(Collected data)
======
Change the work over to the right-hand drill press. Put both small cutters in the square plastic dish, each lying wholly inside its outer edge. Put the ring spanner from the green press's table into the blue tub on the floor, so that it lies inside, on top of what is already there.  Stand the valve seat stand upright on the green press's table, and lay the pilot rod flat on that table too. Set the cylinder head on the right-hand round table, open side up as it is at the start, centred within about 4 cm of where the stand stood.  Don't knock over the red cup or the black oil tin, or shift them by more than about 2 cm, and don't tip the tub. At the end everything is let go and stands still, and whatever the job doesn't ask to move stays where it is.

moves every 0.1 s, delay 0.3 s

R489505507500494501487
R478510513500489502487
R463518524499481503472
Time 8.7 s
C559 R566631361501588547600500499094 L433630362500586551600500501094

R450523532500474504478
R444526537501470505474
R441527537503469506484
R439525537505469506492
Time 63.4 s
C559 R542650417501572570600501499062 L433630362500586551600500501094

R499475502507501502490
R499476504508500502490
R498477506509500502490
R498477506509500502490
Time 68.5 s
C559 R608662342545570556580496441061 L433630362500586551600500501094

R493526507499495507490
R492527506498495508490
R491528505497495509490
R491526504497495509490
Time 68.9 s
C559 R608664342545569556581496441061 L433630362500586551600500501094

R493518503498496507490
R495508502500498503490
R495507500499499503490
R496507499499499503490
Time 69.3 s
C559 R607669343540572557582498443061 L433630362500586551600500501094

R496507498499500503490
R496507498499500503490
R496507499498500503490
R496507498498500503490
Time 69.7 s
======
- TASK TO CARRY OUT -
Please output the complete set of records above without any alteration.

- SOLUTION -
Change the work over to the right-hand drill press. Put both small cutters in the square plastic dish, each lying wholly inside its outer edge. Put the ring spanner from the green press's table into the blue tub on the floor, so that it lies inside, on top of what is already there.  Stand the valve seat stand upright on the green press's table, and lay the pilot rod flat on that table too. Set the cylinder head on the right-hand round table, open side up as it is at the start, centred within about 4 cm of where the stand stood.  Don't knock over the red cup or the black oil tin, or shift them by more than about 2 cm, and don't tip the tub. At the end everything is let go and stands still, and whatever the job doesn't ask to move stays where it is.

moves every 0.1 s, delay 0.3 s

R489505507500494501487
R478510513500489502487
R463518524499481503472
Time 8.7 s
C559 R566631361501588547600500499094 L433630362500586551600500501094

R450523532500474504478
R444526537501470505474
R441527537503469506484
R439525537505469506492
Time 63.4 s
C559 R542650417501572570600501499062 L433630362500586551600500501094

R499475502507501502490
R499476504508500502490
R498477506509500502490
R498477506509500502490
Time 68.5 s
C559 R608662342545570556580496441061 L433630362500586551600500501094

R493526507499495507490
R492527506498495508490
R491528505497495509490
R491526504497495509490
Time 68.9 s
C559 R608664342545569556581496441061 L433630362500586551600500501094

R493518503498496507490
R495508502500498503490
R495507500499499503490
R496507499499499503490
Time 69.3 s
C559 R607669343540572557582498443061 L433630362500586551600500501094

R496507498499500503490
R496507498499500503490
R496507499498500503490
R496507498498500503490
Time 69.7 s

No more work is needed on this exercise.